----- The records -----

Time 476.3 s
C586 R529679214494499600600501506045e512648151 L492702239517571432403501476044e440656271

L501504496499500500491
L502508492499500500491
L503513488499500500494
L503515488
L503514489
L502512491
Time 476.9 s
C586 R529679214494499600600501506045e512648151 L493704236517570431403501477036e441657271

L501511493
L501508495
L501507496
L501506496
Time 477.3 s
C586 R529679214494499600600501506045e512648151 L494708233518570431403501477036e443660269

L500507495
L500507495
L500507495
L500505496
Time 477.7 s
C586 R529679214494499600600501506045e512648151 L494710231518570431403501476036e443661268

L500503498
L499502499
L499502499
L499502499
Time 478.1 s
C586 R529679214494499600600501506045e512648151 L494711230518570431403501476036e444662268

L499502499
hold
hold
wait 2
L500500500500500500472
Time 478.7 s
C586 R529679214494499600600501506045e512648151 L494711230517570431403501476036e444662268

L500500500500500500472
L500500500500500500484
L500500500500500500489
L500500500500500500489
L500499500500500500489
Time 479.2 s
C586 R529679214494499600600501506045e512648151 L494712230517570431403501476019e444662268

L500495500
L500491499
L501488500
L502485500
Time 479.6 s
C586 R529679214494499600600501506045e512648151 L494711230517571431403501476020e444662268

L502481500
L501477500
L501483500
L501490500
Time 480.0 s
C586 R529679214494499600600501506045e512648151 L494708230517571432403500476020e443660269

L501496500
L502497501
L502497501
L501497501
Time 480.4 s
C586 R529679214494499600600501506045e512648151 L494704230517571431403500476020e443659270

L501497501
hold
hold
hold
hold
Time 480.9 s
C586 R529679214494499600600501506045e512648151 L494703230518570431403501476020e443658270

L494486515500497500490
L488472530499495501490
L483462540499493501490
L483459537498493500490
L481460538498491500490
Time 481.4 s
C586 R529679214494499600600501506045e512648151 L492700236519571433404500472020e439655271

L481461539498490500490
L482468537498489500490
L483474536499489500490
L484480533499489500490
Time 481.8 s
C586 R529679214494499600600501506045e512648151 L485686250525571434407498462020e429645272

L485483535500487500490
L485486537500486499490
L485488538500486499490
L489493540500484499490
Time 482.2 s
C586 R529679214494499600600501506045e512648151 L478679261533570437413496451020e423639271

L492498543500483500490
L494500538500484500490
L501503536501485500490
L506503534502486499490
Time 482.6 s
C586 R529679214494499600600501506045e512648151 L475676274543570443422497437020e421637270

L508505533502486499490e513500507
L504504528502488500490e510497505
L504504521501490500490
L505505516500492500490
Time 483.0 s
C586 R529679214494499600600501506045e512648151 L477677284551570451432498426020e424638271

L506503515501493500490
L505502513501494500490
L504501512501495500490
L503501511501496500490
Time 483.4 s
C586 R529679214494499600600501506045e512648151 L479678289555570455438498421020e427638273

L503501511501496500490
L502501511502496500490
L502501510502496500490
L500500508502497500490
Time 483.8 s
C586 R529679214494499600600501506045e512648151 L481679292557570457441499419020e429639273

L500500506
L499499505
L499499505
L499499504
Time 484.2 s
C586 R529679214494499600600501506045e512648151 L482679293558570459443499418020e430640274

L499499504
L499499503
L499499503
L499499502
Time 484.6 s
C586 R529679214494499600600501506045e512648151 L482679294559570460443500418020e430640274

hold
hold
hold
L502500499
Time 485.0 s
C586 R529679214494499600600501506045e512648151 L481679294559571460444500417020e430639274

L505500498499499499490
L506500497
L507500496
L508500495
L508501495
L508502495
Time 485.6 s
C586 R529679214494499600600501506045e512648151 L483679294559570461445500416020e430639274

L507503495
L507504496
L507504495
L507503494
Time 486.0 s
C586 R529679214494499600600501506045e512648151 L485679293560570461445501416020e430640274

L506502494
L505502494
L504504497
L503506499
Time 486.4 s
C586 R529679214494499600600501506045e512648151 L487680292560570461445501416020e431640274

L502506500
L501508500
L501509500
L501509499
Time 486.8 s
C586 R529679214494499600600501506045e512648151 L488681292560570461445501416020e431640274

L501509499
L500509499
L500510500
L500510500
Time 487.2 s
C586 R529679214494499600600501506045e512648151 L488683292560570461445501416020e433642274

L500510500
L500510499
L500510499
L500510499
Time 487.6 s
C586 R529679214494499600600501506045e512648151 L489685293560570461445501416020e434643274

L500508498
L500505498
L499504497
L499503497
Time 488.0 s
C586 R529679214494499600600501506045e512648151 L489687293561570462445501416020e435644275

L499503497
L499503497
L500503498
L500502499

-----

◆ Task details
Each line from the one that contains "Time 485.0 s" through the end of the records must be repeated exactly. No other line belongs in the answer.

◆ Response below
Time 485.0 s
C586 R529679214494499600600501506045e512648151 L481679294559571460444500417020e430639274

L505500498499499499490
L506500497
L507500496
L508500495
L508501495
L508502495
Time 485.6 s
C586 R529679214494499600600501506045e512648151 L483679294559570461445500416020e430639274

L507503495
L507504496
L507504495
L507503494
Time 486.0 s
C586 R529679214494499600600501506045e512648151 L485679293560570461445501416020e430640274

L506502494
L505502494
L504504497
L503506499
Time 486.4 s
C586 R529679214494499600600501506045e512648151 L487680292560570461445501416020e431640274

L502506500
L501508500
L501509500
L501509499
Time 486.8 s
C586 R529679214494499600600501506045e512648151 L488681292560570461445501416020e431640274

L501509499
L500509499
L500510500
L500510500
Time 487.2 s
C586 R529679214494499600600501506045e512648151 L488683292560570461445501416020e433642274

L500510500
L500510499
L500510499
L500510499
Time 487.6 s
C586 R529679214494499600600501506045e512648151 L489685293560570461445501416020e434643274

L500508498
L500505498
L499504497
L499503497
Time 488.0 s
C586 R529679214494499600600501506045e512648151 L489687293561570462445501416020e435644275

L499503497
L499503497
L500503498
L500502499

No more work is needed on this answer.